Rising costs, revenue pressures and regulatory change are all contributing to the restructuring of the advice industry. We have seen large numbers of advisers moving around within the industry or exiting it altogether. These same pressures are impacting the price of business valuations, providing further headaches and uncertainty for practice owners who may be unsure of their future. Our research indicates that nearly half of all single adviser practices and more than a third of two and three person practices are willing to sell their business, but premium price expectations should be tempered because valuations are not what they used to be…
Adviser Ratings research presented in our 2019 Landscape Report indicates that 17% of practice principals surveyed identified as willing sellers of their business, representing 1,500 practices advising $190b wealth on a full market equivalent basis. The practices most willing to consider a sale were overwhelmingly those with three or less advisers, as Figure 1 illustrates.
The marketplace has shifted significantly with regard to advice business valuations. Three to five years ago a client base was seen as a whole and generally speaking the various revenue segments carried similar valuations. In many cases, this was also underpinned by institutional BOLR schemes that valued all revenue equally between three to four times. This has changed in recent times.
With the collapse of the institutional market, an arbitrary 2.5 times revenue outcome imposed by AMP, and the pending abolition of grandfathering there is now a stark difference in the valuation of different revenue segments.
- Revenue subject to grandfathering is virtually worthless.
- Revenue with compliance risk and potential fee for no service risk varies significantly depending on the issues but may only fetch 1-1.5 times.
- Revenue with clean compliance but perhaps less active and potentially older attracts 2-2.4 times.

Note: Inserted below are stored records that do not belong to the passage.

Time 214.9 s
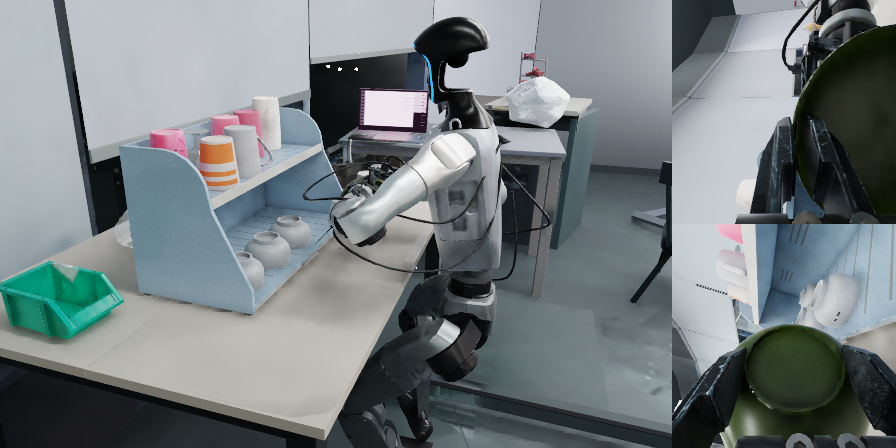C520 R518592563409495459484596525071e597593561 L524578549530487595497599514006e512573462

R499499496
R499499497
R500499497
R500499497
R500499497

- Better quality active revenue is holding up much more strongly in the 2.5-2.9 times range
The institutions are rapidly extracting themselves from single adviser practices with $200-500k of revenue. In addition, older advisers have weighed up the FASEA requirements and decided to exit now to give themselves certainty. The supply of businesses is very high and that is placing downward pressure on valuations in this business model, even if the revenue is of high quality. In addition, we often see new conditions and warranties to protect the buyer against an increasing risk environment. These clauses and the potential revenue clawback associated often stretches out for two years. Previous upfront payments of 80-90% look more like 50-70%. The buyers are typically above the $2m turnover mark with strong balance sheets. But key lenders are Macquarie, NAB and Westpac are heavily scrutinising the risk before lending versus the past where it was a simpler 1.75x on the total revenue.
Due diligence in the current environment is literally line-by-line on every client looking at date compliance on FDS, opt-in, last statement / record of advice (SOA/ ROA) and evidence of fulfillment of ongoing service agreements.

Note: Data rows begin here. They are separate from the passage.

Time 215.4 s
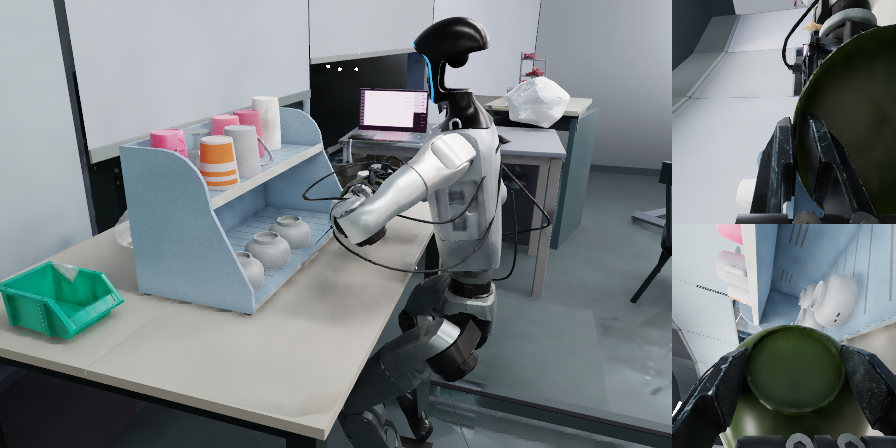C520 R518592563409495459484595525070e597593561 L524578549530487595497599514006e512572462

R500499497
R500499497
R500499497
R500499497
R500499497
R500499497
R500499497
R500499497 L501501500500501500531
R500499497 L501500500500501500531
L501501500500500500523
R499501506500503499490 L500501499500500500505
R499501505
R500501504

A transaction involving a going concern is usually based on a normalised EBIT basis. Valuations of well run, compliant businesses can still attract multiples of 5-6 times. In this type of transaction valuation tends to follow the strategic intent of the buyer. This strategic intent could involve expanding into various markets or talent and succession depth that comes with the deal. Once again, payment terms have also shifted markedly to protect the risks of the buyer.
With the withdrawal of the institutions the succession challenge is even larger, and we would expect more activity in this area.
The Practice Experience
The practice experience has to some extent depended on the segment (institutional, aligned or private) in which they reside. Larger practices in the large institutions have left in large numbers and many have obtained their own license. Overall, it’s a feeling of gaining greater control of their destiny having experienced uncertainty in their previous environment.

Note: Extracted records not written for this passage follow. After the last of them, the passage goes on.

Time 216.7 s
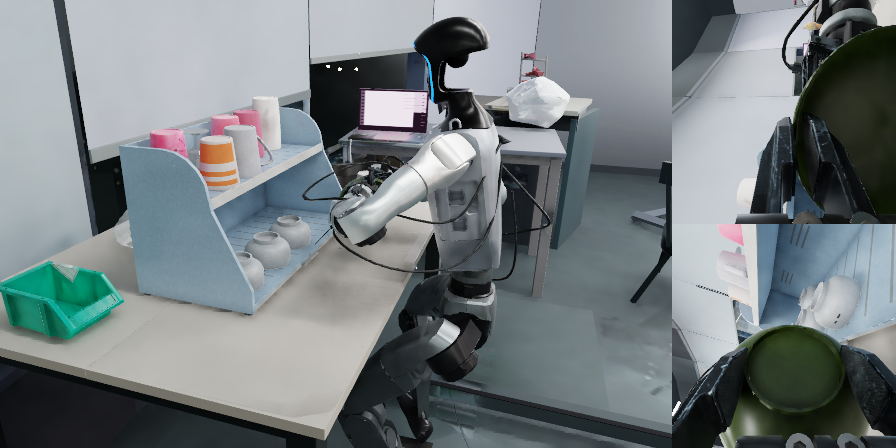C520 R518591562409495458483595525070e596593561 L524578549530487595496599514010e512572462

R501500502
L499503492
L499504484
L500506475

Practices of small to medium size have been less likely to obtain their own Licence and have often joined larger, privately owned licensees. As a general comment, practices coming from the institutions have been through considerable transition stress. In addition, they have often seen their costs rise substantially as they move from a subsidised model to a more user-pays model, particularly regarding technology and compliance. On the other side, where they came from have re-priced in this direction as well. This means advisers departing and staying in the large institutions have felt substantial cost pressures.
Within practices the combination of the Royal Commission impact, collapse of the institutions, rising costs, FASEA education standards and the pending code have led to a telling tension and fatigue in many firms. It has meant there is a stark difference between walking into a practice that feels on top of these issues versus the opposite. This is often felt within the practice and its staff, impacting culture. There are a number of mental health issues emerging. Like many changes, some practices will be significant winners whilst others will not survive.
It’s the hope of many in the industry that the overall community including advisers, licensees and its professional associations will be able to help guide the industry through the most turbulent time in its history. The coming period will see the Hayne recommendations implemented, FASEA unfold and the current market trends continue at the same pace. It will be a year like no other with big winners and losers.